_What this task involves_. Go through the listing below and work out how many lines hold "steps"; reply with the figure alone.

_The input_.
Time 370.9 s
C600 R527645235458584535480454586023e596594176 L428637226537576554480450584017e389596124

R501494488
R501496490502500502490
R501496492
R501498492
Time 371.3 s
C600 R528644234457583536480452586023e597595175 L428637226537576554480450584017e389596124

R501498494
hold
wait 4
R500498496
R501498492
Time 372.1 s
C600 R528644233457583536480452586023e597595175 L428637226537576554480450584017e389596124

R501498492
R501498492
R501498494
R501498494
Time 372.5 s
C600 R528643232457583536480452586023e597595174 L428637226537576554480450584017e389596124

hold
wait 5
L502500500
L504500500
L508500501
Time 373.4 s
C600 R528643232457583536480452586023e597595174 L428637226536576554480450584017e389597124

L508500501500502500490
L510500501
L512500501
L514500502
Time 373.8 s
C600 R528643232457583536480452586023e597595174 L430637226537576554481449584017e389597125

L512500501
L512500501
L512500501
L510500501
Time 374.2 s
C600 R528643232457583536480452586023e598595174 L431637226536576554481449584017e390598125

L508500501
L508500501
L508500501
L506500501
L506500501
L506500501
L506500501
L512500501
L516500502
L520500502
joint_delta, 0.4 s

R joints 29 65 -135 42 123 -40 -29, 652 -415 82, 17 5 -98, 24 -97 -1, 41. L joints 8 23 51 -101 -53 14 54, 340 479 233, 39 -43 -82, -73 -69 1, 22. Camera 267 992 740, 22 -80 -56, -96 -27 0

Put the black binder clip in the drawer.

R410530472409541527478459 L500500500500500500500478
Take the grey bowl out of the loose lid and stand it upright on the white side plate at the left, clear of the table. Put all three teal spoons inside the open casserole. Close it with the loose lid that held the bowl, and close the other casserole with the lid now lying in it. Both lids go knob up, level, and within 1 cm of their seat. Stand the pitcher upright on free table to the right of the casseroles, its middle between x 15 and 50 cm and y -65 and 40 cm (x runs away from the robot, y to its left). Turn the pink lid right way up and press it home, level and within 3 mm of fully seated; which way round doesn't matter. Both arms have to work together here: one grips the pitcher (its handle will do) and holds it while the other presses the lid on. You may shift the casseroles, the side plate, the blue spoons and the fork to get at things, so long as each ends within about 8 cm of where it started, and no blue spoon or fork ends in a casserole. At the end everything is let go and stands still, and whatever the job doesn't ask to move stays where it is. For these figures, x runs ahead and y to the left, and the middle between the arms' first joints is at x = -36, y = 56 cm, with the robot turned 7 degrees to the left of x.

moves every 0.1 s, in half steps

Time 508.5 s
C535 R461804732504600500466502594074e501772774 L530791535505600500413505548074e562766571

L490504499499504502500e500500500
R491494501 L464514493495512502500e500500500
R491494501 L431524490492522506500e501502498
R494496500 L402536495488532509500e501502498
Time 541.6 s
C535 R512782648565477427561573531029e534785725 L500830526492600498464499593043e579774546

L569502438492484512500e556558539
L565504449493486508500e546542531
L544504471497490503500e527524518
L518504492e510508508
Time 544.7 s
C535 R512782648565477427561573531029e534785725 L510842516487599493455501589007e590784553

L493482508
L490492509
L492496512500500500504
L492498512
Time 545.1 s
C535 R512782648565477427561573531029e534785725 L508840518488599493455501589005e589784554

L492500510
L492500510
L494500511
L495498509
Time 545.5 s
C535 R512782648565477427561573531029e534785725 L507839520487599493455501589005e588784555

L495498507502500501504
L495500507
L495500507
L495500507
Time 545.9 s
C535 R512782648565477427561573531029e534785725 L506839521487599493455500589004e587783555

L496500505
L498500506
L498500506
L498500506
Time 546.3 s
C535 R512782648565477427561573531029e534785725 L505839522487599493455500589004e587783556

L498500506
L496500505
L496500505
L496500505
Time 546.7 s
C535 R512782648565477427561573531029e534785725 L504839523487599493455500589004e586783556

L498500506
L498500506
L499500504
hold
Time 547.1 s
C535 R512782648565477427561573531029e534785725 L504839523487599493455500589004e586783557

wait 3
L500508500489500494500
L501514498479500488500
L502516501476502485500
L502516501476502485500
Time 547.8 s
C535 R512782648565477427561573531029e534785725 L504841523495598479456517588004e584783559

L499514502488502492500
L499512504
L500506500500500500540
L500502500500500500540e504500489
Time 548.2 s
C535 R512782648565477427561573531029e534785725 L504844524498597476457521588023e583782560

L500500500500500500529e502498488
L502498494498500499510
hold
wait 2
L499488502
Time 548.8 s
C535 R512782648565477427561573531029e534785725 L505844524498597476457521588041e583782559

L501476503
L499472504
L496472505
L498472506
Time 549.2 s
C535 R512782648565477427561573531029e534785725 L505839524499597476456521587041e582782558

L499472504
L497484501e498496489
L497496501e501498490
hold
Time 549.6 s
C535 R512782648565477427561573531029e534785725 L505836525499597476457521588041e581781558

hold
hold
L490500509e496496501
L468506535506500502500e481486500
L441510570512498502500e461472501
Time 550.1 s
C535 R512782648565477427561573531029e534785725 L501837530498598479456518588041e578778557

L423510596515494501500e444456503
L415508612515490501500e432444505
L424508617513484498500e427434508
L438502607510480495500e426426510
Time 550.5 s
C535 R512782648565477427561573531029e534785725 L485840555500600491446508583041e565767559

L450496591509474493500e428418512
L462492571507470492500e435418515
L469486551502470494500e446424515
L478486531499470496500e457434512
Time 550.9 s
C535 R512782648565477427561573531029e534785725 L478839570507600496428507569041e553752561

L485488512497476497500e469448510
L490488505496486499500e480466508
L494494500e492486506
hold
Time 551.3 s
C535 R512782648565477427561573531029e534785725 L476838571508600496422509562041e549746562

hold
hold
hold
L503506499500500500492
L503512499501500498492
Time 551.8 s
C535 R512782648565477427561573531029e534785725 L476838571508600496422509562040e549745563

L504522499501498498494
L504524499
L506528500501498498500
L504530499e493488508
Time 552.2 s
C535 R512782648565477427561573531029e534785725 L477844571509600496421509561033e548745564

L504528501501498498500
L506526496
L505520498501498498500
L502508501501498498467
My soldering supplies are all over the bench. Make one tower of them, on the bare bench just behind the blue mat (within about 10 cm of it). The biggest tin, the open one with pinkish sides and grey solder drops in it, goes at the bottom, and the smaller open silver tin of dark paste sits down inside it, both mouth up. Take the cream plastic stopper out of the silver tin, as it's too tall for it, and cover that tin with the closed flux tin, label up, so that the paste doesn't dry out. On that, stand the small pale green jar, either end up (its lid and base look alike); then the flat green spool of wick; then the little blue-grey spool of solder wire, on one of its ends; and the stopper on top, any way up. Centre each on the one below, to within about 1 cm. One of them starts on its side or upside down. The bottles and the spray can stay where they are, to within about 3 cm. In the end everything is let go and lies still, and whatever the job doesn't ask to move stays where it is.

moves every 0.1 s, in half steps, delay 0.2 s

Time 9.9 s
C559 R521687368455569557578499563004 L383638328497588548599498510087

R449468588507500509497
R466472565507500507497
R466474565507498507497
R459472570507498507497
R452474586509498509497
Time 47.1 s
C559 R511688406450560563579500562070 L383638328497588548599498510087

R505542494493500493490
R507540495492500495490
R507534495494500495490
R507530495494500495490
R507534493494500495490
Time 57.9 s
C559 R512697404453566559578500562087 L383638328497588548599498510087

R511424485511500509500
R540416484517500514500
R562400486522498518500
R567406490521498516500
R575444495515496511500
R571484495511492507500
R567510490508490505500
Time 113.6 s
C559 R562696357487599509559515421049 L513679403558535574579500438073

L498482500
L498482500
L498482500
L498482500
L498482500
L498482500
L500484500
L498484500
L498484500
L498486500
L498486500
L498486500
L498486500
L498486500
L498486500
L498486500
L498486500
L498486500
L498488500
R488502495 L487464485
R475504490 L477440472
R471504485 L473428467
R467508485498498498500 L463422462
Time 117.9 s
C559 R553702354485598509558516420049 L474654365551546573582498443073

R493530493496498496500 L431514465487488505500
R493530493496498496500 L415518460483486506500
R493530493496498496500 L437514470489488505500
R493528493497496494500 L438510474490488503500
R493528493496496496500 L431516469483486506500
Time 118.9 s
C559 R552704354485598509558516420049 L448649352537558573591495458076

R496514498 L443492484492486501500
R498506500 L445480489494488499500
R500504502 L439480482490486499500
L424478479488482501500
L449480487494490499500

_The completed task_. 2